By Ilva Pieterse, ITWeb contributor
Johannesburg, 24 Jul 2007

Happy birthday SMS

The Short Message Service Centre (SMSC), the principal application behind text messaging, celebrated its 15-year anniversary on 23 July, according to Mobile Messaging 2.0.

SMSC was brought to market in 1992 by Acision and was first signed with Telenor.

According to an article on Cellular-News, Acision evolved the SMSC infrastructure from a basic 'SMSC box' to a complete next-generation, IP-based SMS architecture, centred on Acision's IP SMSC. This enables text management, a range of differentiating service scenarios and a single rack capacity of 16 000 messages per second that can grow to virtually unlimited levels.

No SMSing while driving

New York senator Carl Marcellino is pushing to have SMS text messages banned while driving, following in the footsteps of Washington State, reports Intomobile.

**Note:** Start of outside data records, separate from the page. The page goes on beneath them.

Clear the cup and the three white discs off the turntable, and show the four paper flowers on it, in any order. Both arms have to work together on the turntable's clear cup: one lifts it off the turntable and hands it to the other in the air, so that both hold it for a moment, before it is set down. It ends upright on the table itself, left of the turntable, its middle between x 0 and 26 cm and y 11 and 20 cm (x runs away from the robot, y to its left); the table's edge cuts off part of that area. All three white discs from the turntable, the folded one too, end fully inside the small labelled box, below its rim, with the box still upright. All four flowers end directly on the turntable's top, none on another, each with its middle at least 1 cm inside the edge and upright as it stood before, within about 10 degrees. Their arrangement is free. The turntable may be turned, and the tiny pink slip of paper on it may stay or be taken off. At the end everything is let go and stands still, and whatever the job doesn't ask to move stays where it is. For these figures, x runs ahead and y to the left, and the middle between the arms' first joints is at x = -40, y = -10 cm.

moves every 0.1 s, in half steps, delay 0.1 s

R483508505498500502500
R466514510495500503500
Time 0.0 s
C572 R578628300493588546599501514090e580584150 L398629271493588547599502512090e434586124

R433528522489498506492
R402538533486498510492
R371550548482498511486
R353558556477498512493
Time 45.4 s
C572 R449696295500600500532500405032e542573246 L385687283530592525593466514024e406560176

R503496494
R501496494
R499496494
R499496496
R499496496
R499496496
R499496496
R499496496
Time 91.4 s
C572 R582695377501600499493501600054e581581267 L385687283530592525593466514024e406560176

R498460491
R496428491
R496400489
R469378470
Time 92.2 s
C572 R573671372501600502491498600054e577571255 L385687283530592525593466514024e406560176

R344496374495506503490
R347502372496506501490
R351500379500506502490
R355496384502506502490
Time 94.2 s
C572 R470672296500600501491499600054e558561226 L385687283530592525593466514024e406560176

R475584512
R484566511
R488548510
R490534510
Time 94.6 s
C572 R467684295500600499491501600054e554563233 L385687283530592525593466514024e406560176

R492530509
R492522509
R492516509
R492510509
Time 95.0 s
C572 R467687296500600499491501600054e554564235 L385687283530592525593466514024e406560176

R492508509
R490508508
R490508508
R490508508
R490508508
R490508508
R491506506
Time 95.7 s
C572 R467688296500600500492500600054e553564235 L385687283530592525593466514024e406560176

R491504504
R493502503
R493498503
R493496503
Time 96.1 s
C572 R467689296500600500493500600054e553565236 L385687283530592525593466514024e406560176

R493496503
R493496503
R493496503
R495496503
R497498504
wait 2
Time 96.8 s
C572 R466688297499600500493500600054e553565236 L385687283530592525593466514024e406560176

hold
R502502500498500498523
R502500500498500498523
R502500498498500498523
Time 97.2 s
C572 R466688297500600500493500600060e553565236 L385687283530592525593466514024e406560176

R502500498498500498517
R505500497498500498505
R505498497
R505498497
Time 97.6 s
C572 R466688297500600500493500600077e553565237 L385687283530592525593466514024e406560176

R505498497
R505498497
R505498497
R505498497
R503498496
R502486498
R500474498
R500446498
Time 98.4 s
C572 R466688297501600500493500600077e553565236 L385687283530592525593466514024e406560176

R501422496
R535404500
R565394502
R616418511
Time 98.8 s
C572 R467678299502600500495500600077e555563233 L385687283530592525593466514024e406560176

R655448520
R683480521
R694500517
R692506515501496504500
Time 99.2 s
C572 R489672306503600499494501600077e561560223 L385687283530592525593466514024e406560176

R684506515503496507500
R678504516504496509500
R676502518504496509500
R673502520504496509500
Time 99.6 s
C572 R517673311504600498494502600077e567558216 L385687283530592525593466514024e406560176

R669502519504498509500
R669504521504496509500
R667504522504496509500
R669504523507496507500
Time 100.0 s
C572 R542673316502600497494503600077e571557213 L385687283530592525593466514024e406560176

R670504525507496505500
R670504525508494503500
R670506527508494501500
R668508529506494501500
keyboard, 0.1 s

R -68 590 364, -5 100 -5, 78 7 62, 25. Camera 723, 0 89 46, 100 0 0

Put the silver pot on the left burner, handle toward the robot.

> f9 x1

The move follows the recent deaths of five kids in texting-while-driving-related accidents.

"Talking on cellphones isn't the only distraction that causes distracted driving. The explosion of text messaging has created a new problem," said Marcellino.

Text messaging as hot marketing tool

Mobile media company GoIP has announced that over 20 Fortune 500 companies are now testing www.goipinform.com, GoIP Global's newly launched text messaging notification platform, reports Earthtimes.org.

More than half of the nation's 230 million cellphone users are involved in text messaging, making the cellphone a major new marketing media for corporate brand-building campaigns, as well as a rapidly growing tool to drive consumers to company Web sites.

"Mobile marketing is an emerging business function," said Ike Sutton, CEO of GoIP Global.

Doctors use iPLATO

In a deployment of population-wide mobile healthcare services, iPLATO has signed up 26 doctors' surgeries in the London borough of Hammersmith and Fulham to its iPLATO patient care messaging service, says BJHC & IM.

As a result, over 165 000 patients will be able to interact with their doctors on diverse health-related subjects such as appointments, periodic reviews, smoking status, immunisation and invitations to specialist clinics directly via mobile text messaging.

One Fulham GP who signed up for patient care messaging said: "In our area, the majority of people have mobile phones, and unlike an answer machine at home or work, a text message to a personal mobile will get the correct person and with privacy."